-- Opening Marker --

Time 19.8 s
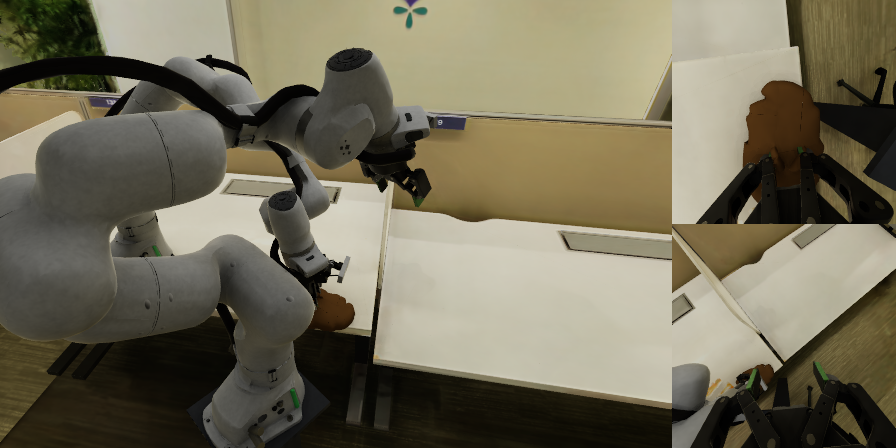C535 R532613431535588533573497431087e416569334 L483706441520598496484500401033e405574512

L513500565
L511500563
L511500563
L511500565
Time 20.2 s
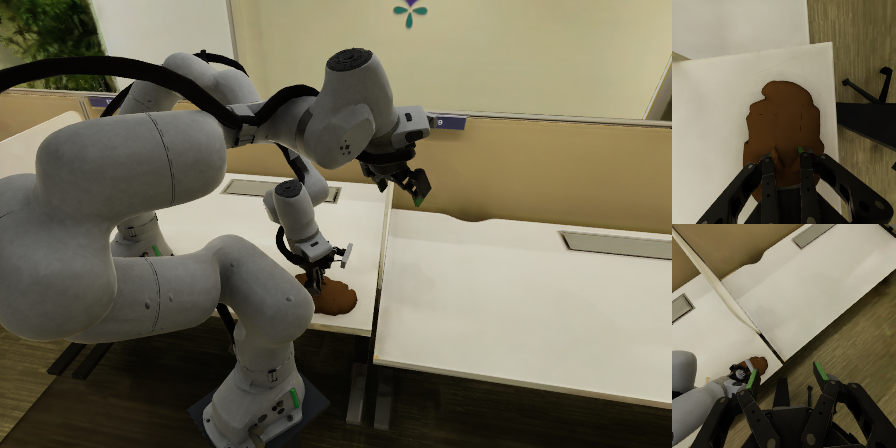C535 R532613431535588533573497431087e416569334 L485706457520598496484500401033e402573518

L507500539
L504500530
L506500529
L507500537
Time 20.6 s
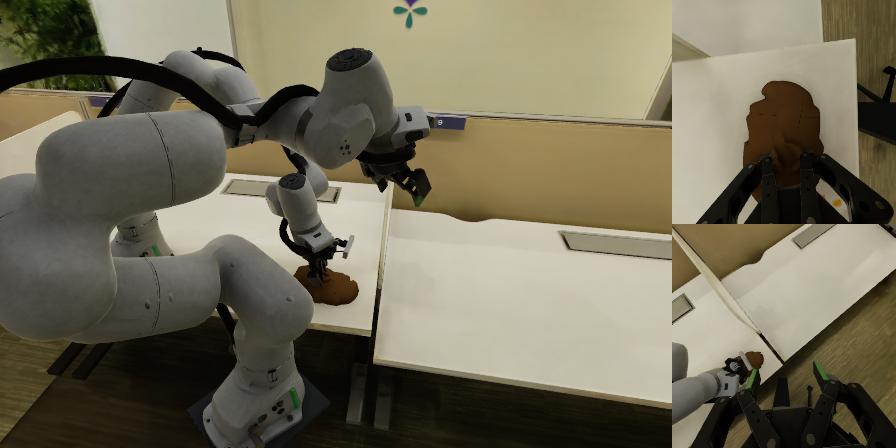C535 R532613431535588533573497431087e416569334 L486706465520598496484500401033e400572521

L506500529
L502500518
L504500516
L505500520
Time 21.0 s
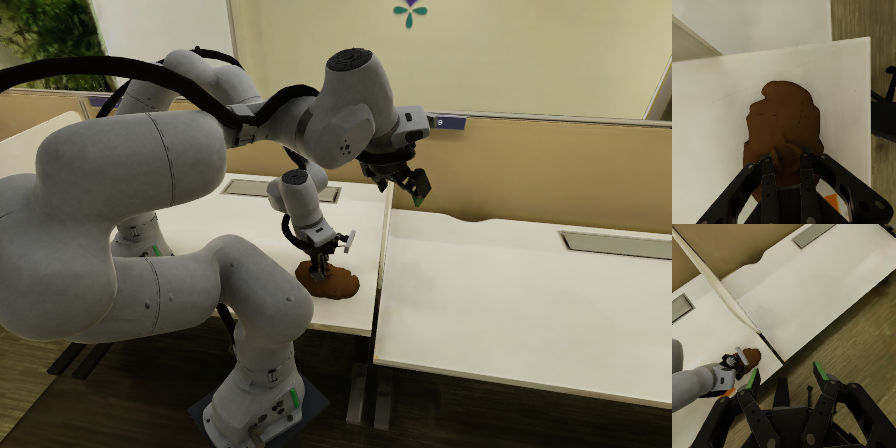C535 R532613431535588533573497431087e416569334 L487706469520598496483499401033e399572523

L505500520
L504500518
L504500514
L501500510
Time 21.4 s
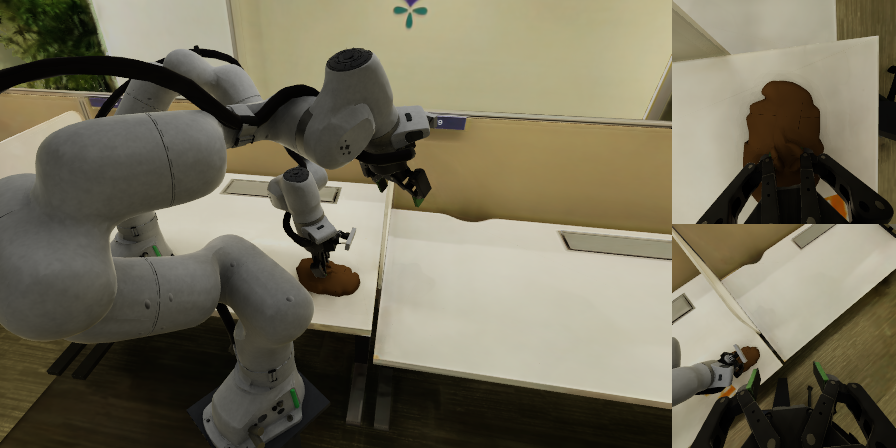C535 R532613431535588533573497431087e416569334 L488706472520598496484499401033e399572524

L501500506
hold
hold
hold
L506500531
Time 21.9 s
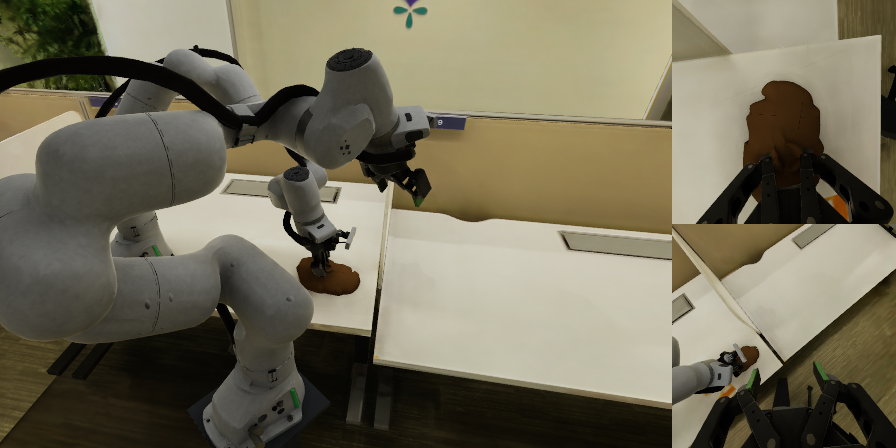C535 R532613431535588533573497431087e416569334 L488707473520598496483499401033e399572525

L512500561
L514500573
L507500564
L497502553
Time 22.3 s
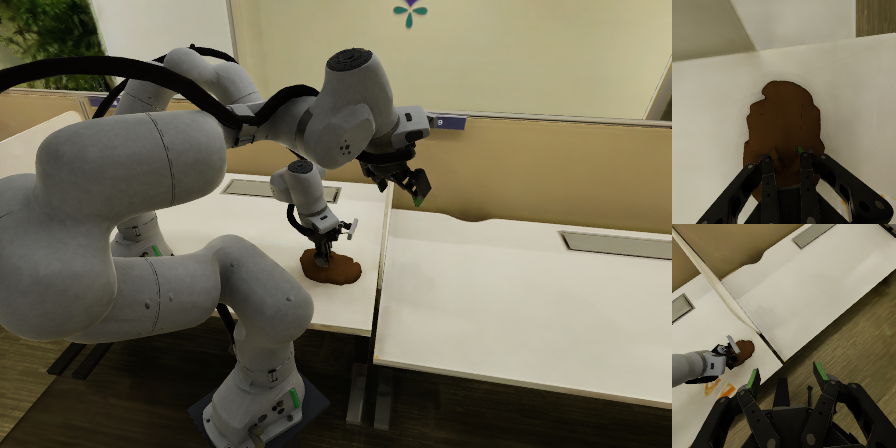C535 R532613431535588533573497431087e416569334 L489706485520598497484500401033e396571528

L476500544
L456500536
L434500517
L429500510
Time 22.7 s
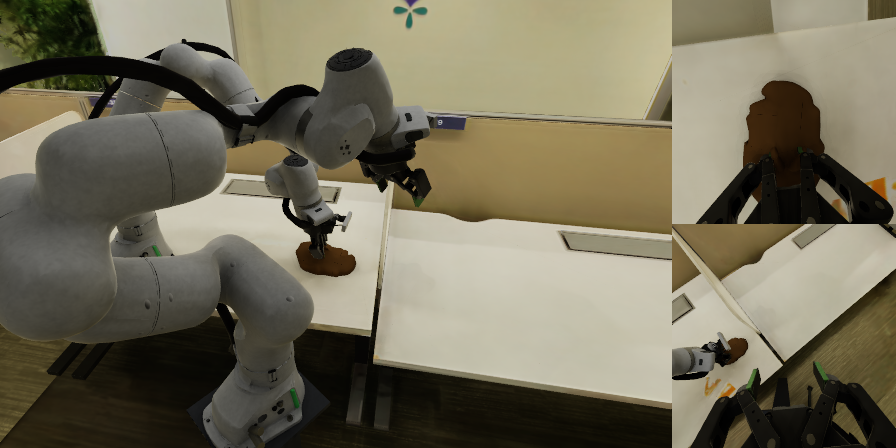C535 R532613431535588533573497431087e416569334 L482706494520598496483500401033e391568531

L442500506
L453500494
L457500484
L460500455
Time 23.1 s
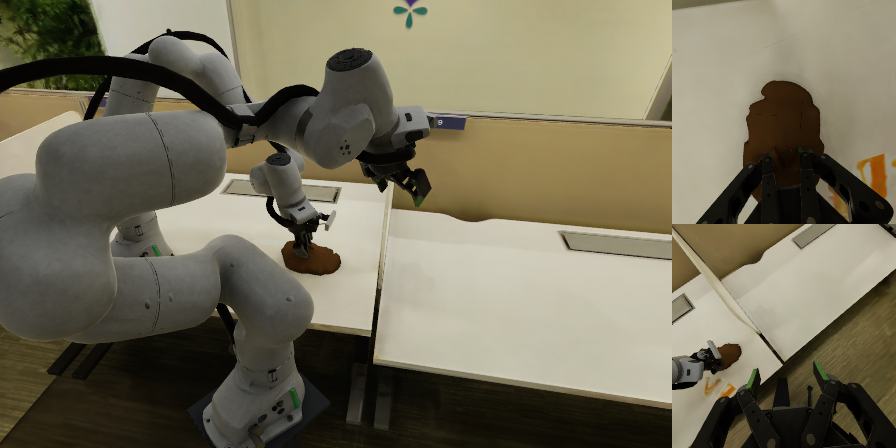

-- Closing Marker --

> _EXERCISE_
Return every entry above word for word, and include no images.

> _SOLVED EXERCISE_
Time 19.8 s
C535 R532613431535588533573497431087e416569334 L483706441520598496484500401033e405574512

L513500565
L511500563
L511500563
L511500565
Time 20.2 s
C535 R532613431535588533573497431087e416569334 L485706457520598496484500401033e402573518

L507500539
L504500530
L506500529
L507500537
Time 20.6 s
C535 R532613431535588533573497431087e416569334 L486706465520598496484500401033e400572521

L506500529
L502500518
L504500516
L505500520
Time 21.0 s
C535 R532613431535588533573497431087e416569334 L487706469520598496483499401033e399572523

L505500520
L504500518
L504500514
L501500510
Time 21.4 s
C535 R532613431535588533573497431087e416569334 L488706472520598496484499401033e399572524

L501500506
hold
hold
hold
L506500531
Time 21.9 s
C535 R532613431535588533573497431087e416569334 L488707473520598496483499401033e399572525

L512500561
L514500573
L507500564
L497502553
Time 22.3 s
C535 R532613431535588533573497431087e416569334 L489706485520598497484500401033e396571528

L476500544
L456500536
L434500517
L429500510
Time 22.7 s
C535 R532613431535588533573497431087e416569334 L482706494520598496483500401033e391568531

L442500506
L453500494
L457500484
L460500455
Time 23.1 s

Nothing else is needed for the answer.